Pat Guth contributes news and insightful content for the Mesothelioma Cancer Alliance.

Patricia Guth

January 15, 2012

Libby, Montana - Offering a bit of good news to a town that’s been overwrought with asbestos woes, the U.S. Environmental Protection Agency (EPA) has reported that the testing of wood chips at the site of the former W.R. Grace and Company vermiculite mine in Libby, Montana reveals that they do contain some asbestos, but the levels are extremely low and pose no danger to anyone who has been in contact with the chips, which were long sold for landscaping uses.

According to an Associated Press article, the testing was prompted by concerned residents, business owners, and officials of the Montana town where more than 400 people have already died of asbestos-related diseases like pleural mesothelioma and another 1,700 or so have been sickened. The chips were literally spread all over town, used at private residences, business properties, and in school yards and playgrounds. More chips were shipped around the country before it was determined that they might be toxic.

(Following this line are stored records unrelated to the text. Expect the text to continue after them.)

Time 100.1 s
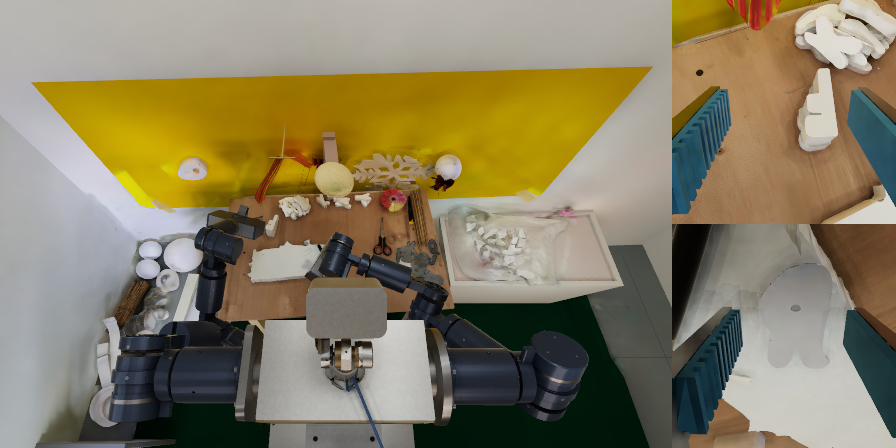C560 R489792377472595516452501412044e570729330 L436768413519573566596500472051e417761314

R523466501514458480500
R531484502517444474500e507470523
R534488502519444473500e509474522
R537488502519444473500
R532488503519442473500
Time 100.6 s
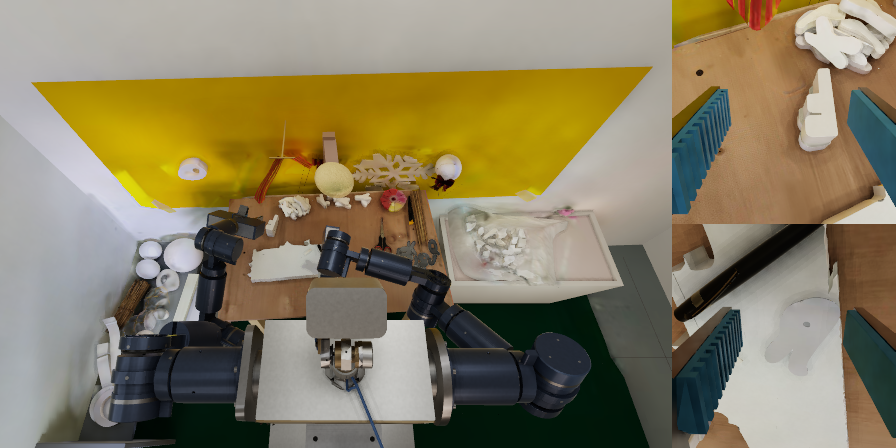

“The Environmental Protection Agency found no asbestos in recent air tests designed to mimic human exposure from spreading the wood chips,” the article reported. “The agency previously had said a ‘very low level’ of asbestos had been found in tests of the wood chips themselves.”

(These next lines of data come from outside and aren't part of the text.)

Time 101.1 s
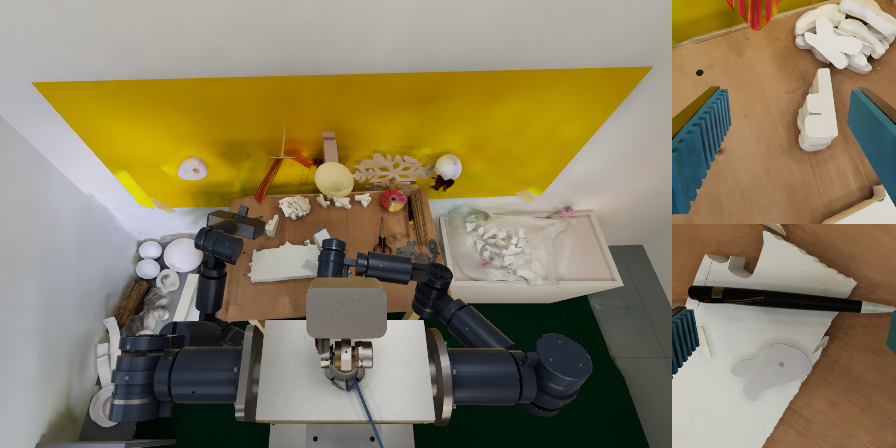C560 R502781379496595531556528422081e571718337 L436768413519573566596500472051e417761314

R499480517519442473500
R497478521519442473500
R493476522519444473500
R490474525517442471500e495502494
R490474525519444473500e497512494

The report prompted the EPA to note that they would do no further testing of the wood chips, though there is no word as to whether sale of the chips would resume. Some locals, including an unnamed city official, said they are still wary of the chips and doubts they would use them. Landscaping business owner Allen Olsen told the AP that he wouldn’t use them either, citing his mistrust of the EPA, which has been overseeing the clean-up of Libby for more than a decade. So far, they’ve spent $370 million on what has become known as the worst Superfund site in the history of the U.S.

The wood chips in question have been suspect for years, though it took until now for the EPA to test the material. In fact, the Associated Press reported last July that more than 15,000 tons of the chips had been shipped nationwide, despite the fact that there was evidence of asbestos contamination.